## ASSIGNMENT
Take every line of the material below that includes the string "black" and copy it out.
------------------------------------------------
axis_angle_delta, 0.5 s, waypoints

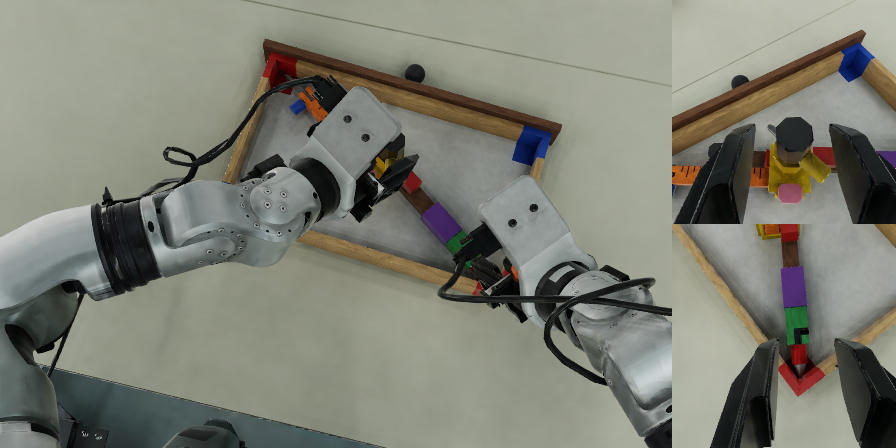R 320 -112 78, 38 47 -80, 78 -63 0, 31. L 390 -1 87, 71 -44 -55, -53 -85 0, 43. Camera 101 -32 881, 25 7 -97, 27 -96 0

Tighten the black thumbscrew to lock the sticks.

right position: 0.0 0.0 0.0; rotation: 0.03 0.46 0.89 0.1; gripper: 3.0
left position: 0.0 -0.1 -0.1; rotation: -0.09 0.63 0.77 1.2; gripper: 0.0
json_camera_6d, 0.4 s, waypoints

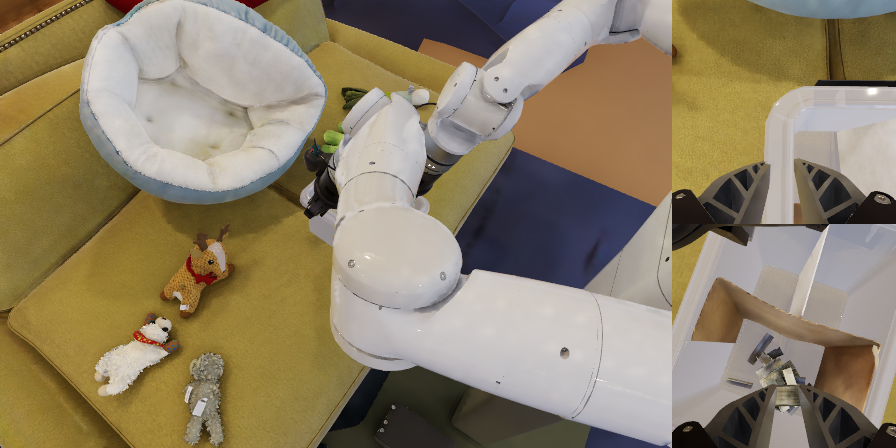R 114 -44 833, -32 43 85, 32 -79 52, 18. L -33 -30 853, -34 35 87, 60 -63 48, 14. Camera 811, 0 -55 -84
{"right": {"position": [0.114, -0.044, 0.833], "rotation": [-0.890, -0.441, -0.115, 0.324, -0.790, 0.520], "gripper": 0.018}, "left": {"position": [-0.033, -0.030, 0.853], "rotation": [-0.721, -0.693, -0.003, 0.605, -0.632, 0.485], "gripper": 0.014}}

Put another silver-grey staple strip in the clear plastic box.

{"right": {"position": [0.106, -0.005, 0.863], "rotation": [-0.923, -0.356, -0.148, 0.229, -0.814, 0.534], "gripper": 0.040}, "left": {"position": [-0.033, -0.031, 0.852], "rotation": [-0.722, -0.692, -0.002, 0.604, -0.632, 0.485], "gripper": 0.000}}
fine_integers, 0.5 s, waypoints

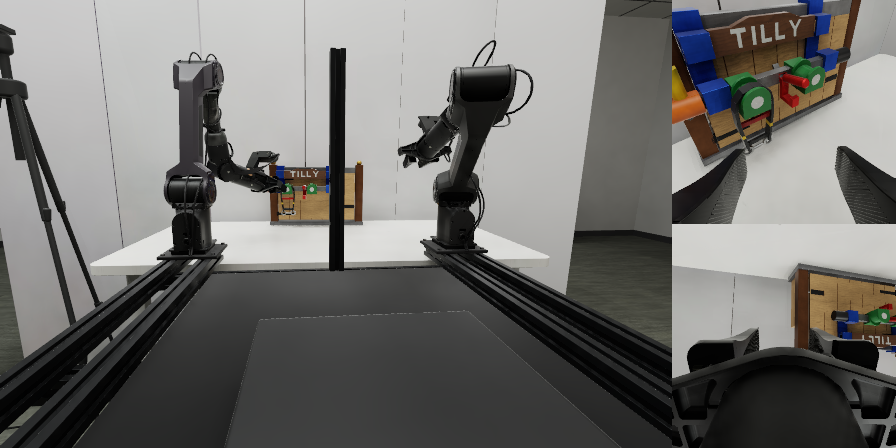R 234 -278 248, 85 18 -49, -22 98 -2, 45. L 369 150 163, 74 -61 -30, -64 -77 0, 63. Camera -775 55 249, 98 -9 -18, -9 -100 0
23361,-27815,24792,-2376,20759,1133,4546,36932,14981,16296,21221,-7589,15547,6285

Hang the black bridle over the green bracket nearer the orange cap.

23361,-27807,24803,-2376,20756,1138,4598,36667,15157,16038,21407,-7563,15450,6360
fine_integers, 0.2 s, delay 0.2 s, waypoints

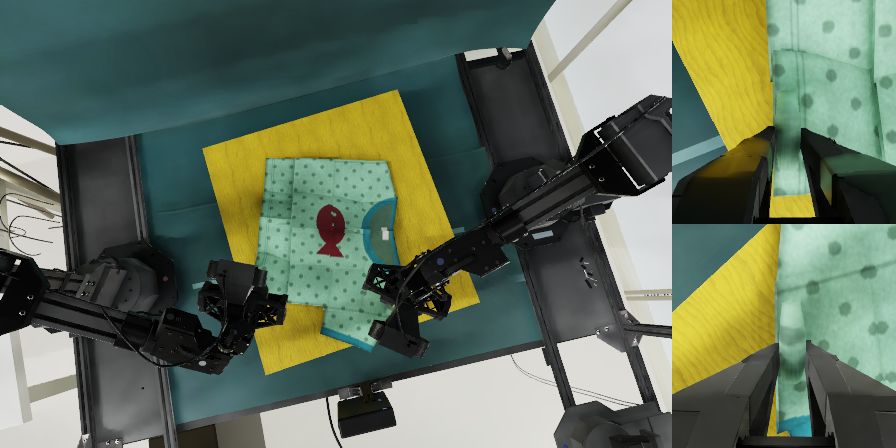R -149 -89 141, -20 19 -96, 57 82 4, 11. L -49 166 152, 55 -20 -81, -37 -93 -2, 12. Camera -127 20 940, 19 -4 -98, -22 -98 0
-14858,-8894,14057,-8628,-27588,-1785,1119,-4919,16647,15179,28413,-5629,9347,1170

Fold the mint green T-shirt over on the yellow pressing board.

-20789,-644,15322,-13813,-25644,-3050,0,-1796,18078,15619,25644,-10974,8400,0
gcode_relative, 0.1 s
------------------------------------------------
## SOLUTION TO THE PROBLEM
Tighten the black thumbscrew to lock the sticks.
Hang the black bridle over the green bracket nearer the orange cap.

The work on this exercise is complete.